Dopo aver finito le andature l'allenatore mi chiamò ed io ebbi un salto al cuore “cosa vuole questo?” mi chiesi, lui mi guardò serio e mi disse : “Sono molto felice dei tuoi miglioramenti, dei tuoi passi da gigante e sono molto felice di averti in squadra – mi chiesi dove volesse arrivare... - so che vuoi tornare a riscaldarti quindi voglio essere diretto con te, ti va di essere capitano visto che oggi non c'è Anna?” Subito mi guardai intorno e mi accorsi che non mi ero nemmeno accorta della mancanza del capitano, poi lo guardai con la faccia di uno che sta guardando un alieno e dopo essermi ripresa dissi: “Perché io?” lui mi rispose dicendo che l'avrei capito a fine partita.

Quella era la prima partita che giocavo come capitano ed ero emozionatissima.

Lo scotch sotto il numero, la mano fredda dell'arbitro, la scelta di testa o croce, il saluto con gli avversari, l'urlare “per noi”, tutto ottenne un significato magico e fantastico.

Non perdemmo perché inferiori dal punto di vista di grinta ma semplicemente perché erano molto più forti di noi e si meritarono quella vittoria.

Tra la fine della partita e la premiazione vidi un signore parlare con il mio allenatore.

Era alto, pelato con il pancione e le gambe sottili, ma ciò che mi sorprese di più fu il suo occhio attento e osservatore e le sue scarpe di cuoio marroni, inadatte per una palestra.

Parlarono a lungo fino a quando, poco prima della premiazione gli indicò mio padre e il signore iniziò a parlare con lui, mentre facevamo le foto con la coppa pensai che si dovevano conoscere per il suo passato di pallavolista, quindi non diedi molto peso a tutto.

Dopo le foto di rito, feci la doccia, mi cambiai e uscii, il signore era ancora lì seduto sugli scalini parlando con i miei genitori.
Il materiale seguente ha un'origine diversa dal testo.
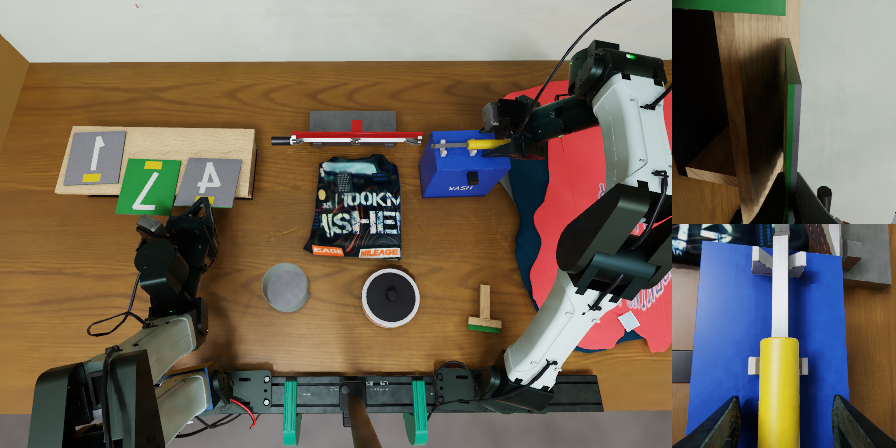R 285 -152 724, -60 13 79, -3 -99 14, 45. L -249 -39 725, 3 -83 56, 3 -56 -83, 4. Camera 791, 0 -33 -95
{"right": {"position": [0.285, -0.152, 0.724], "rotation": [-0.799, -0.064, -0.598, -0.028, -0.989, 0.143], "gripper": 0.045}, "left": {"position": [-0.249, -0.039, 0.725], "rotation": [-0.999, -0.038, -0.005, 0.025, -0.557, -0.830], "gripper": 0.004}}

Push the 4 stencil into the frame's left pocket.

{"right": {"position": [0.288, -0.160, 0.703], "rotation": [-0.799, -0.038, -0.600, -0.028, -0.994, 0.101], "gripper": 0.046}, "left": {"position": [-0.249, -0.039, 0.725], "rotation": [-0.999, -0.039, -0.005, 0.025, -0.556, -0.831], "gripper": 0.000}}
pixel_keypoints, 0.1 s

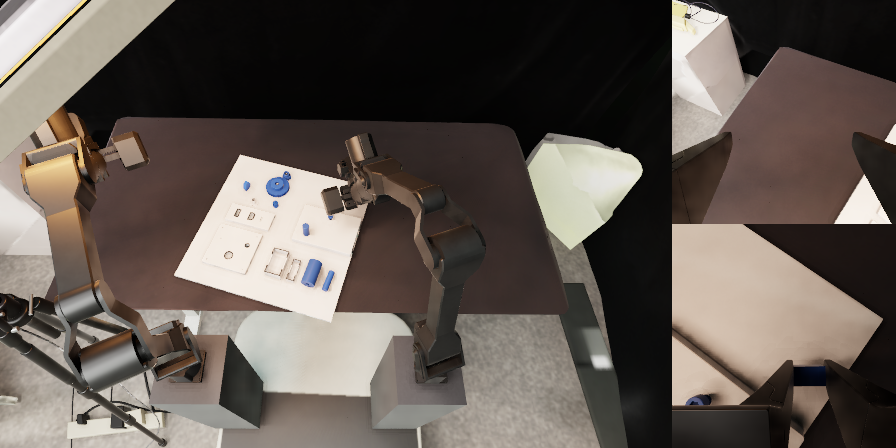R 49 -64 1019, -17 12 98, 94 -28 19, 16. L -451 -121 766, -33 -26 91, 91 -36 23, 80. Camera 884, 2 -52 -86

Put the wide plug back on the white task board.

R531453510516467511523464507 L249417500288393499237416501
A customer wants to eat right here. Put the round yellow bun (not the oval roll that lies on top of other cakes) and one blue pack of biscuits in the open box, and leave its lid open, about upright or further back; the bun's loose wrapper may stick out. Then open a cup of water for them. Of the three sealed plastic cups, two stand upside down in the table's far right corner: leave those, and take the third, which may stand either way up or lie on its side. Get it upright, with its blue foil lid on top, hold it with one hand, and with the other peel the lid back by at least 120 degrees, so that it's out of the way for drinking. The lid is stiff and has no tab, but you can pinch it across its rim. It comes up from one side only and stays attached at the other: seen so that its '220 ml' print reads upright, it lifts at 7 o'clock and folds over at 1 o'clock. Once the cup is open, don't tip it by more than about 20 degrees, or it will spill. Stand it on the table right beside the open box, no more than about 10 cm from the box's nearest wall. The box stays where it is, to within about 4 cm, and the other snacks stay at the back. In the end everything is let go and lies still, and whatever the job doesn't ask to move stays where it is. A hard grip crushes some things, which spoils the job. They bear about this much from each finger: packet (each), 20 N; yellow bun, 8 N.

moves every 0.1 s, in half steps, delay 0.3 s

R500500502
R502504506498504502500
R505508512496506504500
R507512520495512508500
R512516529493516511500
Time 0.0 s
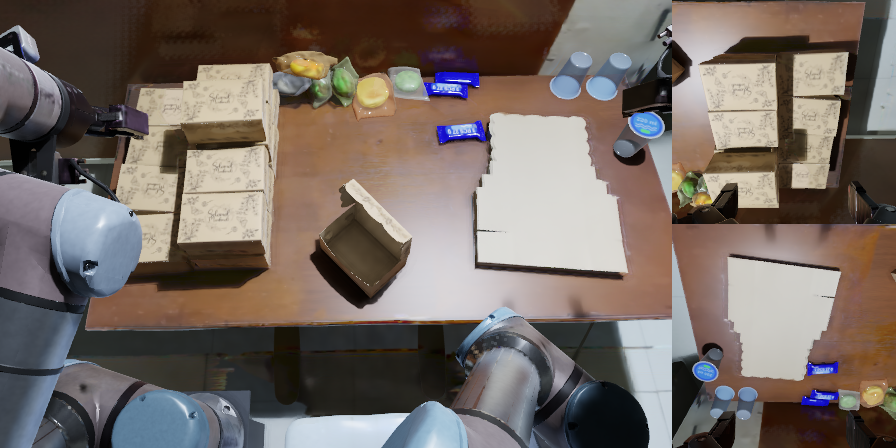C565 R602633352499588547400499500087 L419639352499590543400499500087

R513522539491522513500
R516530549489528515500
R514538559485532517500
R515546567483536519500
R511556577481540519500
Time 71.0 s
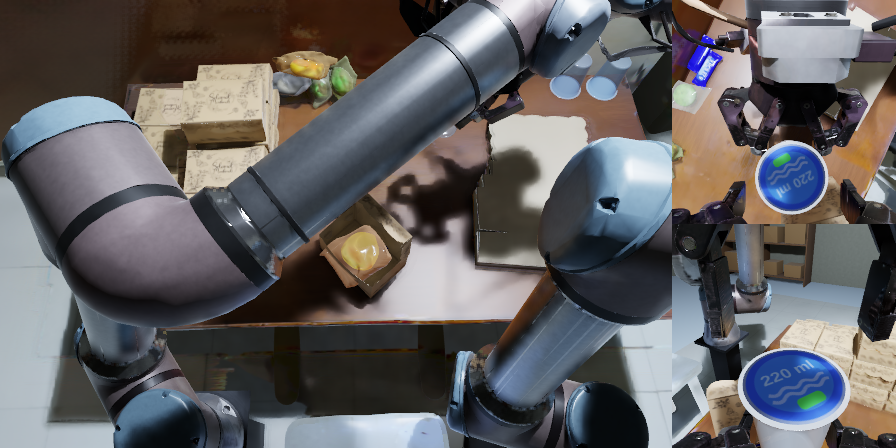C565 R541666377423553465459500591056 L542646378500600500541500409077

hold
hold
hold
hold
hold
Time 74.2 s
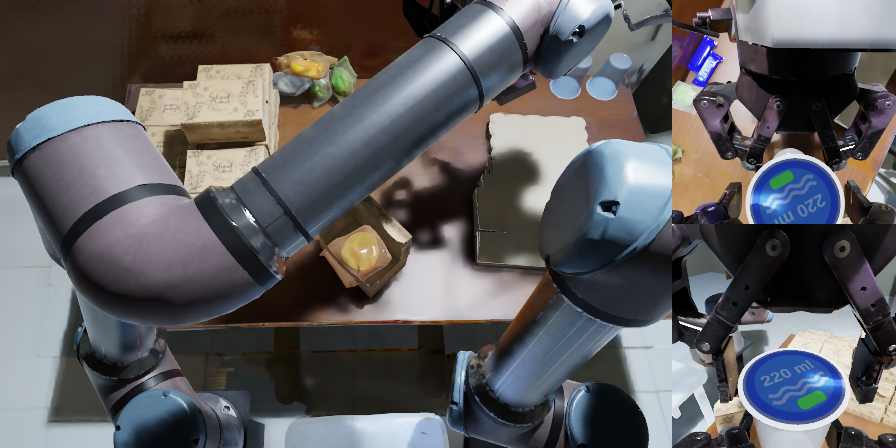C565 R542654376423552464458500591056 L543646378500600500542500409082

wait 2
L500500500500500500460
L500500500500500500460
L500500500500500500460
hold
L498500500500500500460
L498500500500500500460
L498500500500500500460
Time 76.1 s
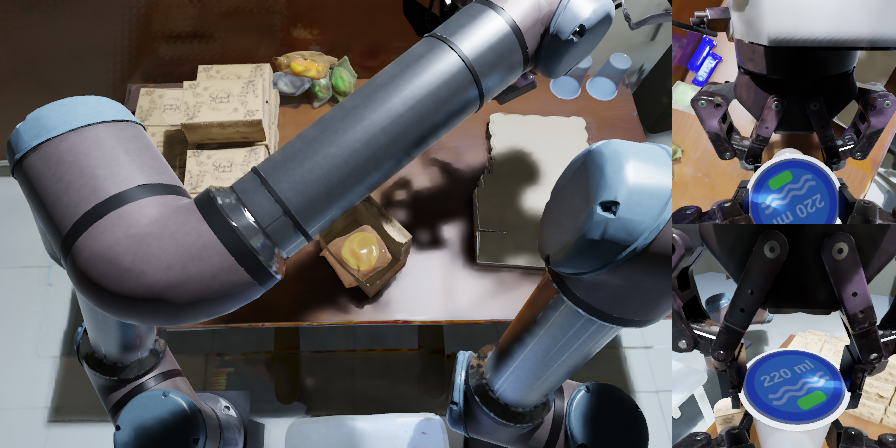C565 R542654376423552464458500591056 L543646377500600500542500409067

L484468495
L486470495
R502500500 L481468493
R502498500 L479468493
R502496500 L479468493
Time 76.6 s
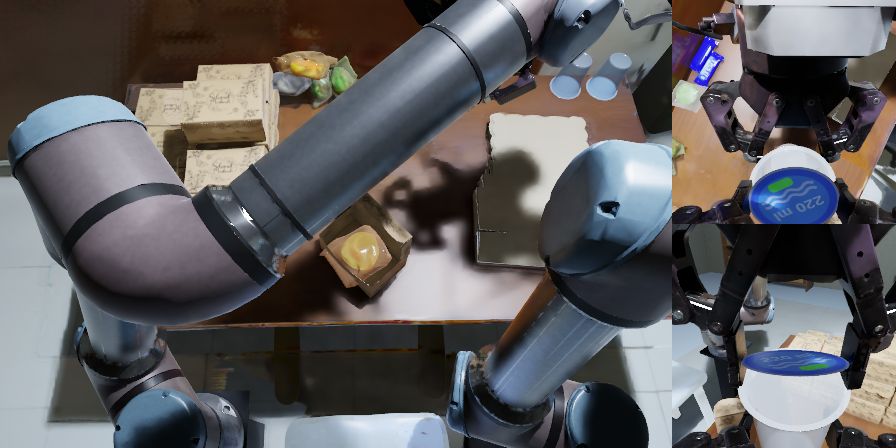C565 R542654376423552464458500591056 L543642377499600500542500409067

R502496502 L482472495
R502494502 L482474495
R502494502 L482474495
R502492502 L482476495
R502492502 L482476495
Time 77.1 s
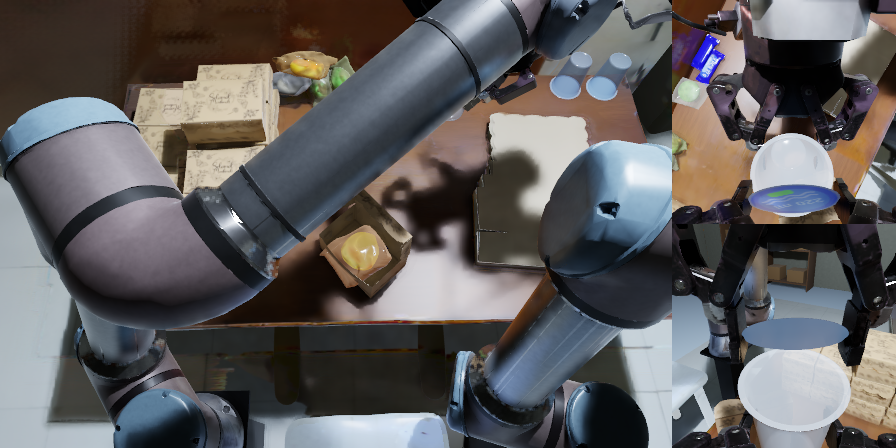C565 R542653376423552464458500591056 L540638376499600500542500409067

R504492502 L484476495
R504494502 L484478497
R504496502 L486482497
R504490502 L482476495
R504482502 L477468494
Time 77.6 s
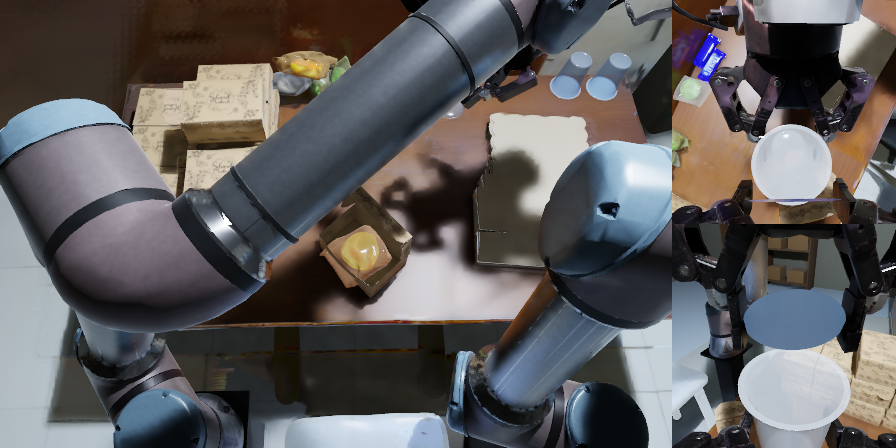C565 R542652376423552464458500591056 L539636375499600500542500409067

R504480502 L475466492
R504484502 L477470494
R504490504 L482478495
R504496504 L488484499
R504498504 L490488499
Mi avvicinai sorridendo e salutai calorosamente.

Il signore si alzò e dopo avermi dato una pacca sulla spalla allontanandosi urlò “Parlagliene!”.

Dopo essere saliti in macchina chiesi: “Chi era?”

Mi spiegarono che era un osservatore e che mi aveva proposto un posto nel settore giovanile di una squadra che giocava in A2, aggiunsero che aveva detto di avere tanti progetti per il mio futuro, che era un occasione unica, da non perdere. Dissero che era stato chiamato dal mio allenatore.

Io non sapevo cosa pensare, ancora una volta ero confusa, ero eccitata per la proposta, ma allo stesso tempo ero ancora spaventata.

Mi dissero che c'era un problema: la palestra dove si allena la squadra distava quasi un'ora dal posto in cui vivevo. Trassi un respiro di sollievo e di rabbia. Di sollievo perché la paura si era alleviata di rabbia perché mi ero allontanata dal mio sogno.

Dissi “Allora, in conclusione?”

Risposero dicendo che ne avrebbero parlato e avrebbero deciso.

Rimasi giorni in ansia aspettando una risposta che non arrivava, quando facevo gli allenamenti avevo la testa altrove, a scuola non ascoltavo mai, la voglia di andare a giocare in quella squadra si stava mangiando la mia anima.

Un giorno, era quasi Giugno mio padre mi disse: “Non so se riusciamo a portarti agli allenamenti, non so se ti troverai bene con le nuove compagne, ma so che non sarà facile, ne sei consapevole?” Annuii speranzosa, continuò dicendo “ Ma ne vale la pena di provare!”

Lo abbracciai gioiosa e iniziai a correre per la casa come se fossi isterica.

Ero troppo felice, troppo esaltata, troppo contenta: finalmente sarebbe iniziato il mio sogno!